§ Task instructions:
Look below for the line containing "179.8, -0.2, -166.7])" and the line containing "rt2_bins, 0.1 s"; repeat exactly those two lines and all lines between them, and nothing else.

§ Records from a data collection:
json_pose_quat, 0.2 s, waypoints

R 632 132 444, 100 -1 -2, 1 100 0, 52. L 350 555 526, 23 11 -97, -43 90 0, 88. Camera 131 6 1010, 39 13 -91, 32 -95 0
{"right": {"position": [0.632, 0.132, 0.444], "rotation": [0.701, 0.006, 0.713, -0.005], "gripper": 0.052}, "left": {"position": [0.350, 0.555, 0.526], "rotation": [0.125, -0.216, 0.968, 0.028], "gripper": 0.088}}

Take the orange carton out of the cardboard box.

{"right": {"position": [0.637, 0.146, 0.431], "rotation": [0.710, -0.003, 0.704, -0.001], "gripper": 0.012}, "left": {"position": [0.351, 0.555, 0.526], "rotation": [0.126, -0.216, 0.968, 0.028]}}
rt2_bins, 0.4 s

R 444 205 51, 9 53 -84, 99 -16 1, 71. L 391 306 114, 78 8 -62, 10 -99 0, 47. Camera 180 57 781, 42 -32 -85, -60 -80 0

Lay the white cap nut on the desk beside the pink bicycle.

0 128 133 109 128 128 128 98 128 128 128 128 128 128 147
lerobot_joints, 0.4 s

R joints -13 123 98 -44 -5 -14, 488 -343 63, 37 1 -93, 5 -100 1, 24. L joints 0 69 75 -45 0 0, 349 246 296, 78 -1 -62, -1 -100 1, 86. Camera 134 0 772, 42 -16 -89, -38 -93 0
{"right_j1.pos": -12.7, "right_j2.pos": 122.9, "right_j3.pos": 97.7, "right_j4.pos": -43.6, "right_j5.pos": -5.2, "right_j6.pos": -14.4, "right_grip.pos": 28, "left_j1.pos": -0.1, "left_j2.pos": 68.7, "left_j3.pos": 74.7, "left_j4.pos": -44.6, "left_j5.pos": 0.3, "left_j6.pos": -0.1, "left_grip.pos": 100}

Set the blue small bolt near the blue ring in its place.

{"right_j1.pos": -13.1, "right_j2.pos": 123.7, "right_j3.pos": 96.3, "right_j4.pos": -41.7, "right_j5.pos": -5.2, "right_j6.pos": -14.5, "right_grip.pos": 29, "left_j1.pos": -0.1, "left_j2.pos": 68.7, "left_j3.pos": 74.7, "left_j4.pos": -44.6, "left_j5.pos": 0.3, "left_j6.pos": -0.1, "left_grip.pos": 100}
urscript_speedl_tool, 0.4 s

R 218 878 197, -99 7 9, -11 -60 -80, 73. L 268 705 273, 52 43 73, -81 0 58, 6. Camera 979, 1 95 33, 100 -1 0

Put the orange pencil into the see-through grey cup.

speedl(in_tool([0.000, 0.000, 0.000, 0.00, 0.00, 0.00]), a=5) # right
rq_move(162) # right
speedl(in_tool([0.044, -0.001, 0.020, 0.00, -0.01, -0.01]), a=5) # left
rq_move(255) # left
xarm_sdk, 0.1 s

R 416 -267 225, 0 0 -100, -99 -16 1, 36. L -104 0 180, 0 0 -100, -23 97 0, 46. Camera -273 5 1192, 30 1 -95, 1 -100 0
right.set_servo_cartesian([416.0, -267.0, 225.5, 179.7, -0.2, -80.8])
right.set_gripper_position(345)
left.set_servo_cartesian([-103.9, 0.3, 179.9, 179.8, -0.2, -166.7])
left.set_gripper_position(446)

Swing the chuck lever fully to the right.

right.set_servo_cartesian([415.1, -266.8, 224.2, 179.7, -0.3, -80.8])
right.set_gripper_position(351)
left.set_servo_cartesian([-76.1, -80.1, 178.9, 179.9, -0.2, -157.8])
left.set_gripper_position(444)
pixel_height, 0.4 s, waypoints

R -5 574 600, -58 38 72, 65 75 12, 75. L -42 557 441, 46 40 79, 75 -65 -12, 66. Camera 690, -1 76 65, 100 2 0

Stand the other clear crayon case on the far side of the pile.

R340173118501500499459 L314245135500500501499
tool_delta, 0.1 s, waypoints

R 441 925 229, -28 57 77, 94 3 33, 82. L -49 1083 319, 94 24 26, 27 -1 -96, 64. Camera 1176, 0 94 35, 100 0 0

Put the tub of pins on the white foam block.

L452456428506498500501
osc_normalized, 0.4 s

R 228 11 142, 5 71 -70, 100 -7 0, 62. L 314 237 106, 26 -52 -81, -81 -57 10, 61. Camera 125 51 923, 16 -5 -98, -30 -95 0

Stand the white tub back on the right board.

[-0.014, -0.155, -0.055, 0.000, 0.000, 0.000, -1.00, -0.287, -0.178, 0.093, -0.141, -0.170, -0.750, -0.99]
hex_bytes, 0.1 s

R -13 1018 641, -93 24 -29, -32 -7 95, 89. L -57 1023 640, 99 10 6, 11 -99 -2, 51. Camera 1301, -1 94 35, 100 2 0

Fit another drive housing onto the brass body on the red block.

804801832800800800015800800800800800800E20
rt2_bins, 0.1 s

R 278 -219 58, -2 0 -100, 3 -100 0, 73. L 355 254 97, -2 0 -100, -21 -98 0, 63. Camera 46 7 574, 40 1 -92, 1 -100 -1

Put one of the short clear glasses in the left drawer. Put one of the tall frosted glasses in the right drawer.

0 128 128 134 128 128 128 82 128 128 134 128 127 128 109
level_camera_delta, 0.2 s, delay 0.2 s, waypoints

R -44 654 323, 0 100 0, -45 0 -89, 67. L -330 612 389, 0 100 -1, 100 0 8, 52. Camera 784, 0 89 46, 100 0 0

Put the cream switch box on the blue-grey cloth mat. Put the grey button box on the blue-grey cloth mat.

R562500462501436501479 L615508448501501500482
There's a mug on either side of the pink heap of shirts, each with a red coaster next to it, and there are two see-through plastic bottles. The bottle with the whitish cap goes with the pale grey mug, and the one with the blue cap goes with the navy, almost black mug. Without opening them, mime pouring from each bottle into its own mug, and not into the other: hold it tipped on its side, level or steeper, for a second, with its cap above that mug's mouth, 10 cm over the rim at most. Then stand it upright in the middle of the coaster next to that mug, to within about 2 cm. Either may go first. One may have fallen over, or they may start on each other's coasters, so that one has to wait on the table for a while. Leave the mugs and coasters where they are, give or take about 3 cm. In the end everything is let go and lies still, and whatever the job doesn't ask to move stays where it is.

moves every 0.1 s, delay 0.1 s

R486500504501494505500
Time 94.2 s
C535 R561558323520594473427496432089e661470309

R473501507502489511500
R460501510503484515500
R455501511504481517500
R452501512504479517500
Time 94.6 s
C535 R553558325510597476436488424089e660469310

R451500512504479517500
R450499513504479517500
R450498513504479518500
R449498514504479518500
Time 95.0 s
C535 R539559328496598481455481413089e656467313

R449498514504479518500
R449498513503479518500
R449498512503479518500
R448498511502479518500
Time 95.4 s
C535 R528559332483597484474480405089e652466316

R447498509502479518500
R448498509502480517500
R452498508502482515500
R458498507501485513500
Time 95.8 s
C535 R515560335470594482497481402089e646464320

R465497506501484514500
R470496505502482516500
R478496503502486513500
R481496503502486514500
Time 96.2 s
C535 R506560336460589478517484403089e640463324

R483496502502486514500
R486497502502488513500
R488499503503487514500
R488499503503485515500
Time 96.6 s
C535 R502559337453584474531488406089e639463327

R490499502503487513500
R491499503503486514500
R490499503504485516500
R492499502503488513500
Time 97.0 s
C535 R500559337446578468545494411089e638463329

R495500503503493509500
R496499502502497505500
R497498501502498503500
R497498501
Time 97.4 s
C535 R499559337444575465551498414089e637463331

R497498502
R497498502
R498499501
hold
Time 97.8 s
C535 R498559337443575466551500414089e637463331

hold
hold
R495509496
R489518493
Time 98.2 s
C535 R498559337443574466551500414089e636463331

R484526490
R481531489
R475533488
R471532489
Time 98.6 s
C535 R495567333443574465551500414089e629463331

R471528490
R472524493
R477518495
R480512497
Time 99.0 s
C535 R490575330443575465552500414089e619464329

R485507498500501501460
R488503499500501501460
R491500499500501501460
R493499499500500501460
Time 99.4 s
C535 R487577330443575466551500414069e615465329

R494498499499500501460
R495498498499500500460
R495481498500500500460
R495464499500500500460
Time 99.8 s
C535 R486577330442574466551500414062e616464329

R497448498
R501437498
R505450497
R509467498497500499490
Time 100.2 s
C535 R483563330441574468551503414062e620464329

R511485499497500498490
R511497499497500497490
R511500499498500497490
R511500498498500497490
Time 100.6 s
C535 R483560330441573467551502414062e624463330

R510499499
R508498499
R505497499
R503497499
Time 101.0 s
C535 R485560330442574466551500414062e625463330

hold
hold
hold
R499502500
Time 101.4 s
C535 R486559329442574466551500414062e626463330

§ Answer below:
left.set_servo_cartesian([-103.9, 0.3, 179.9, 179.8, -0.2, -166.7])
left.set_gripper_position(446)

Swing the chuck lever fully to the right.

right.set_servo_cartesian([415.1, -266.8, 224.2, 179.7, -0.3, -80.8])
right.set_gripper_position(351)
left.set_servo_cartesian([-76.1, -80.1, 178.9, 179.9, -0.2, -157.8])
left.set_gripper_position(444)
pixel_height, 0.4 s, waypoints

R -5 574 600, -58 38 72, 65 75 12, 75. L -42 557 441, 46 40 79, 75 -65 -12, 66. Camera 690, -1 76 65, 100 2 0

Stand the other clear crayon case on the far side of the pile.

R340173118501500499459 L314245135500500501499
tool_delta, 0.1 s, waypoints

R 441 925 229, -28 57 77, 94 3 33, 82. L -49 1083 319, 94 24 26, 27 -1 -96, 64. Camera 1176, 0 94 35, 100 0 0

Put the tub of pins on the white foam block.

L452456428506498500501
osc_normalized, 0.4 s

R 228 11 142, 5 71 -70, 100 -7 0, 62. L 314 237 106, 26 -52 -81, -81 -57 10, 61. Camera 125 51 923, 16 -5 -98, -30 -95 0

Stand the white tub back on the right board.

[-0.014, -0.155, -0.055, 0.000, 0.000, 0.000, -1.00, -0.287, -0.178, 0.093, -0.141, -0.170, -0.750, -0.99]
hex_bytes, 0.1 s

R -13 1018 641, -93 24 -29, -32 -7 95, 89. L -57 1023 640, 99 10 6, 11 -99 -2, 51. Camera 1301, -1 94 35, 100 2 0

Fit another drive housing onto the brass body on the red block.

804801832800800800015800800800800800800E20
rt2_bins, 0.1 s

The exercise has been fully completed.